Hot button issues were dealt with “honestly” at the Synodal Assembly in Rome according to Bishop Alan McGuckian who took part with Bishop Brendan Leahy on behalf of the Irish Church. In a Zoom dialogue with Sr Denise Boyle hosted by We Are Church Ireland, Bishop McGuckian was asked if he had highlighted the emphasis in the Irish National Synthesis on the role of women and the desire for their ordination to the diaconate and priesthood. The bishop said the National Synthesis did not represent the voice of all women. “In my diocese, many women stand with me in the tradition [on priesthood]”.

“Our world is enthralled by success but God is committed to fruitfulness,” Archbishop Dermot Farrell has said.  In his homily for the diaconal ordination of Bro Antony Kurian at the Capuchin Friary in Dublin, Archbishop Farrell told the congregation, “The cross is not a success. The cross is fruitful.”  Noting that as St Mark’s Gospel narrative progresses, Jesus becomes less powerful, he asked, “Should it surprise us then, that this is the road God is bringing the Church?” He reminded Bro Kurian that St Francis was a deacon, “an effective visible sign of Christ who came to serve rather than to be served”.

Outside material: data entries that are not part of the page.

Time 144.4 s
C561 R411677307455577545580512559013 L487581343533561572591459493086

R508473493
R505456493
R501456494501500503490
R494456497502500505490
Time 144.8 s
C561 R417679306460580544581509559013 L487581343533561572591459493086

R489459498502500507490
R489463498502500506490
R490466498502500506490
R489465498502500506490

Knock Shrine received more than one million pilgrims in 2023, matching its pre-Covid numbers.  “We were very happy with that and we are hoping it will be another busy year ahead,” Knock’s parish priest Fr Richard Gibbons told the Western People.  He said that the shrine was working to install pods for a “youth village” on its grounds, to accommodate private retreats.  Last summer, Fr Gibbons told The Tablet that the shrine needed to present itself to people who “might not know Knock is, or might not have heard about it since they were at school”. 

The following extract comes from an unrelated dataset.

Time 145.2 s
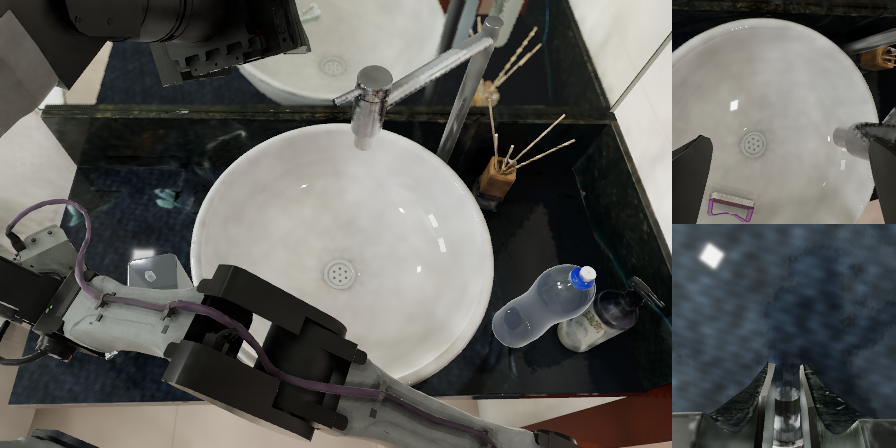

James Macintyre, the journalist and biographer, has spoken of recent his brush with death on The Art of Dying Well podcast, describing the episode of severe pancreatitis he suffered last year that led to a five-week coma and four months in hospital. Placed in a medically-induced coma, he nearly died when doctors performed an emergency tracheostomy and eventually awoke to the devastating news that his mother had died while he was unconscious. “You drift through life, you think that you’re invincible at the age of 30 or 40, but it’s incredibly awakening and sobering to have a privilege of realising that you can come incredibly close to death." https://www.artofdyingwell.org/podcasts/

 

 

The Church of Ireland Primate, Archbishop Michael Jackson, has paid tribute to Jesuit Fr Conor Harper following his death in Dublin. In a statement, Dr Jackson described the priest, who was awarded the Chevalier des Arts et des Lettres as “a lifelong friend of the Church of Ireland and fearless in his expounding and living a gracious ecumenism”. He said Fr Harper was “known throughout Ireland and worldwide” for his advocacy of the cause Blessed John Sullivan SJ who “in so many ways lived the best of both the Anglican and the Roman Catholic traditions”.

 

The Bar Convent in York has launched a petition advocating the canonisation of the Venerable Mary Ward (1585-1645). More than 6,000 people have signed the online petition, under the social media hashtag #MaryWardForSaint. In 1609, Ward founded the Institute of the Blessed Virgin Mary which in 2003 changed its name to Congregatio Jesu. Now 1,400 CJ sisters reside in 24 countries spread across four continents. According to the Bar Convent, which describes itself as the UK’s “oldest living convent”, Ward was a” trail-blazing Yorkshire woman”. 

 

 

 

Fr Stephen Ortiger OSB, a former abbot of Worth Abbey and headmaster of Worth School died on January 27, a fortnight after a diagnosis of terminal cancer. Born in Delhi in 1940, he was educated at Worth preparatory school, Downside School and Emmanuel College, Cambridge. In 1961, he entered the novitiate at Worth, making a solemn profession of vows in 1965. Ordained a priest in 1967 he taught history at Worth School in West Sussex, serving as headmaster from 1983 to 1993. The founder of the Worth Abbey Retreat Centre, he was abbot from 1994-2002. He was titular abbot of Bury St Edmunds from 2002-2024. The Funeral Mass will take place at Worth Abbey on 17 February at 10.30am.